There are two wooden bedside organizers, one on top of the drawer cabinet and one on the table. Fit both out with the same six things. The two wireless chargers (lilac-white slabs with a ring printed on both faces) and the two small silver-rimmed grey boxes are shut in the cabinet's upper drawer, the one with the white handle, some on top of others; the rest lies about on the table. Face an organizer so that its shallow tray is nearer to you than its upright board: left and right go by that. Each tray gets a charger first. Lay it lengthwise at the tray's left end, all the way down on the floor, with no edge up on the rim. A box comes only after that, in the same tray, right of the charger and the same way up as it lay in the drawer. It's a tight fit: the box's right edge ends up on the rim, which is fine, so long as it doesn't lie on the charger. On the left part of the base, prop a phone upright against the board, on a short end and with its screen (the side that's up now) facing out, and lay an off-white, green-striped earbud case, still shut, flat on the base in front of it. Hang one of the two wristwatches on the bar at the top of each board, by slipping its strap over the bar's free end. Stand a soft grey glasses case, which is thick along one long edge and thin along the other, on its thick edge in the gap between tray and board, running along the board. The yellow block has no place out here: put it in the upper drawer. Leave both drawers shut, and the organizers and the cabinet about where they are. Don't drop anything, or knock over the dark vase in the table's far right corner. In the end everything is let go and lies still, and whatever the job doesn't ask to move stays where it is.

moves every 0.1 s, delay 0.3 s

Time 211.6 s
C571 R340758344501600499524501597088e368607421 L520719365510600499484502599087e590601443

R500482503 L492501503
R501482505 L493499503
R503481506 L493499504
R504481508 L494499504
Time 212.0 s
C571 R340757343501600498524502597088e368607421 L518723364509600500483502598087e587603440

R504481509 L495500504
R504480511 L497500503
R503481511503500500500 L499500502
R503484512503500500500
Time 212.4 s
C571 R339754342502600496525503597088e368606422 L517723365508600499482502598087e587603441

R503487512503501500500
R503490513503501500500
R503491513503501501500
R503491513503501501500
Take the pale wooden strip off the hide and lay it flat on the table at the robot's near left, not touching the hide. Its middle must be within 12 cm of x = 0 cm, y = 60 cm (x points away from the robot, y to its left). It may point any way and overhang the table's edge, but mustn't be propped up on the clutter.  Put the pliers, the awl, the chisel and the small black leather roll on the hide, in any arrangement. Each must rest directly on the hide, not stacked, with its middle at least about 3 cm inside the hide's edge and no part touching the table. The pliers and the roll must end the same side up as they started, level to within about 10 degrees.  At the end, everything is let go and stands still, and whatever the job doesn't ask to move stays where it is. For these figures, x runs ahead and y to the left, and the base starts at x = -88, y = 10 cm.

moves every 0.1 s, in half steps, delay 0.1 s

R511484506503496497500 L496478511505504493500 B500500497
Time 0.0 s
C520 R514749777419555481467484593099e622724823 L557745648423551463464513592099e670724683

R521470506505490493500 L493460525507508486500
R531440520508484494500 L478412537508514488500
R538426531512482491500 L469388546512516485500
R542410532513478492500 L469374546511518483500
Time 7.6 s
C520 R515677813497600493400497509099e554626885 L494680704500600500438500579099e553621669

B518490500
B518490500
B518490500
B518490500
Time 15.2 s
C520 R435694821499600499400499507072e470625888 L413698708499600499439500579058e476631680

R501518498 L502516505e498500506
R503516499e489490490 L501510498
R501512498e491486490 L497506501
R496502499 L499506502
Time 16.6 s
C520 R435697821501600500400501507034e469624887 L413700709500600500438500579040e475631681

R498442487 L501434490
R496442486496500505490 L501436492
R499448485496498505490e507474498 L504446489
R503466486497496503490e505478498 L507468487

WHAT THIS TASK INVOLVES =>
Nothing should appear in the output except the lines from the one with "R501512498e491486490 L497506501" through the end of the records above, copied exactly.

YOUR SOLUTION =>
R501512498e491486490 L497506501
R496502499 L499506502
Time 16.6 s
C520 R435697821501600500400501507034e469624887 L413700709500600500438500579040e475631681

R498442487 L501434490
R496442486496500505490 L501436492
R499448485496498505490e507474498 L504446489
R503466486497496503490e505478498 L507468487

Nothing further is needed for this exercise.